Pair-wise comparisons of m1, m3, and m5 immunoreactivity relative to that of m2. Maximum projection images of five optical confocal sections shows immunoreactivity to m1, m3, and m5 (top row) relative to m2 immunoreactivity (middle row). There was very limited colocalization between m1 and m2 (left). Subsets of bipolar, amacrine, and ganglion cells expressed both m3 and m2 (middle), whereas only cells in the GCL expressed both m5 and m2 (right). Confocal images of five optical sections were obtained in 0.5-μm intervals. Scale bar, 32 μm.

Figure 10.

Pair-wise comparisons of m1, m3, and m5 immunoreactivity relative to m4. Maximum projection images of five optical confocal sections showed immunoreactivity to m1, m3, and m5 (top row) relative to m4 immunoreactivity (middle row). The labeling patterns of m1 and m4 (left) and m5 and m4 (right) were distinctly similar but limited to the IPL and GCL. There was no apparent colocalization of m3 and m4 in neural retina, but there was apparent colocalization in the NFL (middle). Confocal images of five optical sections were obtained in 0.5-μm intervals. Scale bar, 50 μm.

Figure 11.

Comparison of m2 mAChR expression relative to m4 mAChR expression.

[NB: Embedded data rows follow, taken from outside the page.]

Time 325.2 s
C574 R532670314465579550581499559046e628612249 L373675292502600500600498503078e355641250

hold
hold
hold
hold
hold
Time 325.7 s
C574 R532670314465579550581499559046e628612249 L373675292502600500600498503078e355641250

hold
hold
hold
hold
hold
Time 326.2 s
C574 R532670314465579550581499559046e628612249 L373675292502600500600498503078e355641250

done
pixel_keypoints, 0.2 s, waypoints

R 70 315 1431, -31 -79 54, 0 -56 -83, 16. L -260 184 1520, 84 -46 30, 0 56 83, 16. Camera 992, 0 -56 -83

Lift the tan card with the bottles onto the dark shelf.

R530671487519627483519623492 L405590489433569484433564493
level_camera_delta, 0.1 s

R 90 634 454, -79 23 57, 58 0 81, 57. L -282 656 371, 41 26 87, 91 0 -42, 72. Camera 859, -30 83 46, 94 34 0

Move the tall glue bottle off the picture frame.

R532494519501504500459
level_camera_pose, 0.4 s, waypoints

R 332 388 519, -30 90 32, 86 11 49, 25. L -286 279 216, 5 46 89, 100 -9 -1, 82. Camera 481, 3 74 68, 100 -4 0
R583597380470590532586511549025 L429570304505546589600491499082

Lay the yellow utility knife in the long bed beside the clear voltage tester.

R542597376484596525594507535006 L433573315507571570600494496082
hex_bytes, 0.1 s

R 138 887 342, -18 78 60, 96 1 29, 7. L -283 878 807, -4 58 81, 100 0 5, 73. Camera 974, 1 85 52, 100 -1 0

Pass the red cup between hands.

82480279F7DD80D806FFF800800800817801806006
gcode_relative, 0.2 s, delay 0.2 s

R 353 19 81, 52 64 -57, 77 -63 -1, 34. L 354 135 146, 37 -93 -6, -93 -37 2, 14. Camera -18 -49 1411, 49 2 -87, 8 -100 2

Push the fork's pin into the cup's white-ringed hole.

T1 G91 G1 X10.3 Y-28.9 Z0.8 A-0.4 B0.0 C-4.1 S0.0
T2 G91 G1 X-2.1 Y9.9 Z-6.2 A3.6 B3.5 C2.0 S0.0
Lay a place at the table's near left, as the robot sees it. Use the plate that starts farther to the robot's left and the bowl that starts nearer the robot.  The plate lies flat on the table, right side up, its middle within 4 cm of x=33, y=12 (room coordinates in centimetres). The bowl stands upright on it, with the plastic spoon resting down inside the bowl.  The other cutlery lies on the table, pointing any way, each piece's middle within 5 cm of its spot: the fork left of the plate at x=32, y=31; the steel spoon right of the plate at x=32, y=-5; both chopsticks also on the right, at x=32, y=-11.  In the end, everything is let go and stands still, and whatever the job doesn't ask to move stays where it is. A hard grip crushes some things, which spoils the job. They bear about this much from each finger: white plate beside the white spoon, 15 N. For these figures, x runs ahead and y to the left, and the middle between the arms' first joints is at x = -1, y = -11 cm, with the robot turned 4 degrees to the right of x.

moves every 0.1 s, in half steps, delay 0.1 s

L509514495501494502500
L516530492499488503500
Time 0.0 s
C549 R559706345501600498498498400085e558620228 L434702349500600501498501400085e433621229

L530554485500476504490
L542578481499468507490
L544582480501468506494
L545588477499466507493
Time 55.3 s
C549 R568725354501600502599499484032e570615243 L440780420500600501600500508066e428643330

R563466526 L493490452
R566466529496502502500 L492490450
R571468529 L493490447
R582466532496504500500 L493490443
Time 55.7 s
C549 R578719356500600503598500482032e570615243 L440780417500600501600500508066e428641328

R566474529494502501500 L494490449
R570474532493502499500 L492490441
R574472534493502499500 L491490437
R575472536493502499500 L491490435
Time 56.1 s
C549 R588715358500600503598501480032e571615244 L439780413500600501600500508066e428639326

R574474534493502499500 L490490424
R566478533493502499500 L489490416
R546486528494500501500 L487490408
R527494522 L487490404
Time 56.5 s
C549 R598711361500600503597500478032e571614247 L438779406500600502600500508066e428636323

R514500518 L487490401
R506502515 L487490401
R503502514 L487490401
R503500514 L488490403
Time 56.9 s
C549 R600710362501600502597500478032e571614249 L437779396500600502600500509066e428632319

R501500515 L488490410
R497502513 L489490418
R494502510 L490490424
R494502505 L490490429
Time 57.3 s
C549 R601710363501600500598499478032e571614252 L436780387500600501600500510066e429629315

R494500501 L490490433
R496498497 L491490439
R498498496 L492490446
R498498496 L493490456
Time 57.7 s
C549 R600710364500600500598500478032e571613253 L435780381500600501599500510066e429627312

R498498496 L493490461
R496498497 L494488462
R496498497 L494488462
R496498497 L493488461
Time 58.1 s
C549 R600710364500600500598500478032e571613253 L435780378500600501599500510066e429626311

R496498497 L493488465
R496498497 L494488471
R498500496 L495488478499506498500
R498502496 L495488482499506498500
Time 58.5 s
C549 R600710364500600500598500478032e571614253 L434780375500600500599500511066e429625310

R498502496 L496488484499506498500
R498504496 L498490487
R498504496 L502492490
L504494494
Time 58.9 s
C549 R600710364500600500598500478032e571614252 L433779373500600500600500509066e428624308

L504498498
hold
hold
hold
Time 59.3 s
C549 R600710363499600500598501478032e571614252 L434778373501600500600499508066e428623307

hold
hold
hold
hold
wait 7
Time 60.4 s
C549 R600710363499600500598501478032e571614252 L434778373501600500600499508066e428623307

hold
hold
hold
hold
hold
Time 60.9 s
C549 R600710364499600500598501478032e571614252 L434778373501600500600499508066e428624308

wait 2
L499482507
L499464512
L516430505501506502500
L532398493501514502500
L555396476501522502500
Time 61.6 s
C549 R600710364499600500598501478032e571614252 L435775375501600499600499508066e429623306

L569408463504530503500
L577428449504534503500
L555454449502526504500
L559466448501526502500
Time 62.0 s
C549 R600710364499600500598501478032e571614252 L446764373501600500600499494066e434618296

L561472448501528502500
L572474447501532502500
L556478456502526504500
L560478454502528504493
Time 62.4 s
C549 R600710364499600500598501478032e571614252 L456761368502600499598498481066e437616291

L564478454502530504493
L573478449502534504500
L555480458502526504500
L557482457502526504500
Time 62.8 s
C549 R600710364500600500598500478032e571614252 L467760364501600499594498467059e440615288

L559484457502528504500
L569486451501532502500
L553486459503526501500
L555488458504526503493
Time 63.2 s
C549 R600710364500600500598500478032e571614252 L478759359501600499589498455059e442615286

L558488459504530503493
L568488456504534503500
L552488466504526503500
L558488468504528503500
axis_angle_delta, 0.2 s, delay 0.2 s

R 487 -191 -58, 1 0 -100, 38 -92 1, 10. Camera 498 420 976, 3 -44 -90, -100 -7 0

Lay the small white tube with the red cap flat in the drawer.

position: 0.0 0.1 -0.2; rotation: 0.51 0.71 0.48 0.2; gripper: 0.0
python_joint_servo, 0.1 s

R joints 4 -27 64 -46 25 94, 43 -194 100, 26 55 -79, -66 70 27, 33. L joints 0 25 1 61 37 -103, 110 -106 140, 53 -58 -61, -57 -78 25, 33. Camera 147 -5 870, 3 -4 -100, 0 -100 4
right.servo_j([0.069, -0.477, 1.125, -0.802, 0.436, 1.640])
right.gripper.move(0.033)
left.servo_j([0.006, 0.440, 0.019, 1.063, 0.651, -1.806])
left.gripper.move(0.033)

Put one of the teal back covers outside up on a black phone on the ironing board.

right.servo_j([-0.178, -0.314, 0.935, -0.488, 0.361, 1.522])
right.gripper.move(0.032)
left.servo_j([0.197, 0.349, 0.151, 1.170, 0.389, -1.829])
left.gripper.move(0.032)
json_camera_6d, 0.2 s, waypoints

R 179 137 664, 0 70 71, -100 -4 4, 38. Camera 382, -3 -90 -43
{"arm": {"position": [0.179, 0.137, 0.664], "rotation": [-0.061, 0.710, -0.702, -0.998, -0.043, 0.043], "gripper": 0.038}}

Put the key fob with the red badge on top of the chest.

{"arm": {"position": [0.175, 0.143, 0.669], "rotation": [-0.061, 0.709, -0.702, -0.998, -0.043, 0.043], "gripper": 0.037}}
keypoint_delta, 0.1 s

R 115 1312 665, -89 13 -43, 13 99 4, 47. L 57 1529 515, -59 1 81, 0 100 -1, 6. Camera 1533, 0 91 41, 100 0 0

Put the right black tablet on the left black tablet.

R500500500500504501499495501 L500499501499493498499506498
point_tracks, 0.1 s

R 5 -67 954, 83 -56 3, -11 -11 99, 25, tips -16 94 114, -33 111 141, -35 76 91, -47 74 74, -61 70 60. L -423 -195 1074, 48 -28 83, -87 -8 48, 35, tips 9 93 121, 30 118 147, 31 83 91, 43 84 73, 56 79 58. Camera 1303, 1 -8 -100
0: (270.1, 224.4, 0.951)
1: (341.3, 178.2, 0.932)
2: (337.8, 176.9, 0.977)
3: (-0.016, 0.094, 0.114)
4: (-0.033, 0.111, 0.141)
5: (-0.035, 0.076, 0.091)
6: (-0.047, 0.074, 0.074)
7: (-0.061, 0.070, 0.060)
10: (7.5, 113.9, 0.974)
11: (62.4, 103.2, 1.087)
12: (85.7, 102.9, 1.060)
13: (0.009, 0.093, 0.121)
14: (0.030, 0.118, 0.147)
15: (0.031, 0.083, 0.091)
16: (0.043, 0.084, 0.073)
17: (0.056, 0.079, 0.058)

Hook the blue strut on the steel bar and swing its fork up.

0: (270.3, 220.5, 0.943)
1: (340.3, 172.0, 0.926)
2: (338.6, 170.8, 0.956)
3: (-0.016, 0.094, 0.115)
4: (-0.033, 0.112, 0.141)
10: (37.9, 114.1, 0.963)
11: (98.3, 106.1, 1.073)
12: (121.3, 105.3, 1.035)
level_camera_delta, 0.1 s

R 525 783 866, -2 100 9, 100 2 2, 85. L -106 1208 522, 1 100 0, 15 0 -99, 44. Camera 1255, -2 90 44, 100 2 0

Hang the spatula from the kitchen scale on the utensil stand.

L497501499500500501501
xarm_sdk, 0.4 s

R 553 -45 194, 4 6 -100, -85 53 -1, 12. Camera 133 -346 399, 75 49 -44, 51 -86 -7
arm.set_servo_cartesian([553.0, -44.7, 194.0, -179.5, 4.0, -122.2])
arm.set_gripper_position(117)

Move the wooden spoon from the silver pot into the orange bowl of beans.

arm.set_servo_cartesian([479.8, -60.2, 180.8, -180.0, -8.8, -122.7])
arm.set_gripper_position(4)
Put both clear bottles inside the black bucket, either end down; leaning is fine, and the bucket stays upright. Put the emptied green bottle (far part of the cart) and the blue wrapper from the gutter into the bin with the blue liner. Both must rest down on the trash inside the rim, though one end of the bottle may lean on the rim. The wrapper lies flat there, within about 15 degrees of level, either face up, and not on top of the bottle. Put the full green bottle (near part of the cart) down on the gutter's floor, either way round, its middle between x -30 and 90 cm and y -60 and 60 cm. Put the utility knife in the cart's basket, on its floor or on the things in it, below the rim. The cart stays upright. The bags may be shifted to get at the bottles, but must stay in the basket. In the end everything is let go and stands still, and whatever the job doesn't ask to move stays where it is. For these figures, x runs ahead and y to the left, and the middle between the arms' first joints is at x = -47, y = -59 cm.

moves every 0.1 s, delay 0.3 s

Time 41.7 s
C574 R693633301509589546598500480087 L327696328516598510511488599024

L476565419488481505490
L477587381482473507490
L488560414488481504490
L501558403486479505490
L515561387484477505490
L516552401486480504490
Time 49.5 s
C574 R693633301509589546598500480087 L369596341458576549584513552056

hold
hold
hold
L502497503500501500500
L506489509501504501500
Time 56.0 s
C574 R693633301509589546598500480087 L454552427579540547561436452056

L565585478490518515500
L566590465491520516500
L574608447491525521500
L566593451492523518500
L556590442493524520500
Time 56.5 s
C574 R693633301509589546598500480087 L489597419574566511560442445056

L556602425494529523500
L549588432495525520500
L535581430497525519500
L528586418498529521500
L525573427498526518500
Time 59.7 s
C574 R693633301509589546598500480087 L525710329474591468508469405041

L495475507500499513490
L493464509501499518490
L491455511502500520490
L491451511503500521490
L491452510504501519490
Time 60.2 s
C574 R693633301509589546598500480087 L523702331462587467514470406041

Maximum projection images of five optical confocal sections showed immunoreactivity to antibodies against m2 (top) and antibodies against m4 (middle). Most of the cells in the INL expressed m2 but not m4. Immunoreactivity for both subtypes was broadly distributed throughout the IPL. More detailed examination showed two narrow bands in the IPL that were immunoreactive for m4 but not m2. One band was located in the outer portion of the OFF sublamina, and the other band was located in the outer portion of the ON sublamina. Most of the cells in the GCL expressed m4 but not m2. A small subset of RGCs was immunoreactive to antibodies against both m2 and m4. Confocal images of five optical sections were obtained in 0.5-μm intervals. Scale bar, 50 μm.